1
Yorum
4
Beğeni
5,0
Puan
361
Okunma
Bir gün, rüzgârın bile saygıyla sustuğu bir sessizlikte, eski bir sandığın içinde buldum onu. Sararmış sayfaları, kenarları yanık gibi kıvrılmış bir defter… Bir ölüye aitti. Ve ne gariptir ki, yaşarken dile gelmeyen her şey, ölümle konuşmaya başlamıştı.
Bu bir hatıra defteriydi. Ama ne anılara methiyeler dizilmişti ne de tarihlerle süslenmiş bir yaşam öyküsüydü. Bu defter, susturulmuş bir yüreğin içsel çığlığıydı. Her satır, sanki mezar taşına kazınmak yerine kâğıda dökülmüş bir vasiyetti. Kalem mürekkep değil, kan akıtmış gibiydi. Çünkü bazı acılar, sadece ölümle cesaret bulur yazılmaya.
Hayat boyunca konuşmaktan korktuklarımız, ölümle dile gelir. Kimi “özür dilerim”i hep yutmuş, kimi bir “seni seviyorum”u zamanın kuraklığına bırakmış. Ölünün hatıra defteri, bu yüzden bir bağırış değil, bir fısıltıdır: geçmişin ta derinliklerinden gelen, artık geç kalan ama yine de yankılanan bir fısıltı.

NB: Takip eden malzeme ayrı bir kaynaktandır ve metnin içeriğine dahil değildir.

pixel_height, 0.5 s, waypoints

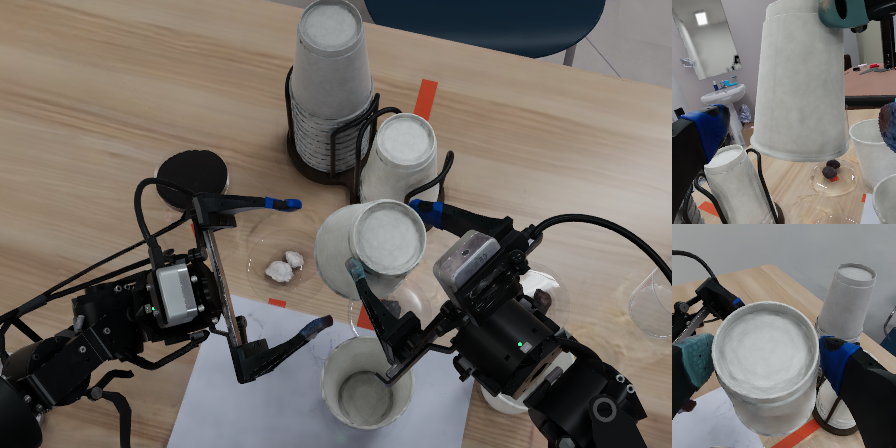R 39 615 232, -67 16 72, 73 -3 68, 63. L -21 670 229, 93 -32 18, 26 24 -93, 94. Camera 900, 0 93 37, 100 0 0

Ne garip değil mi? İnsan yaşarken bile kendine itiraf edemez bazı duyguları. Oysa defter, yazanın artık korkmadığını gösterir. Çünkü ölüm, utancı da, kibiri de soyundurur. Geriye sadece gerçeğin kemikleri kalır.
Sayfalarda bir çocukluğun buğulu camları vardı. Bir annenin dokunulmamış eli, bir babanın sesinde gizlenen suskunluk… Bir aşk vardı, tutulmamış ellerin, yazılamamış mektupların hüznüyle. Bir şehir vardı, terk edilmiş. Ve hep aynı cümleyle bitiyordu satırlar:
İnsan, kalbini mezara götürmemeli belki de. Çünkü orada atsa da duyacak kimse kalmaz. Hatıra defteri bu yüzden bir haykırış değil, bir mirastır. Bize bırakılmış değil, bize yazılmıştır.
Bir ölünün hatıra defteri, aslında yaşayanlar için yazılmış bir ağıttır. Her cümlesi, birinin yüzüne tutulmuş aynadır. “Seninle gurur duyamadım.” yazmış bir baba. “Gözlerime bakmadın hiç.” demiş bir kadın. “Hayatın içinden geçtim ama kimse bana bakmadı.” yazmış bir yalnız.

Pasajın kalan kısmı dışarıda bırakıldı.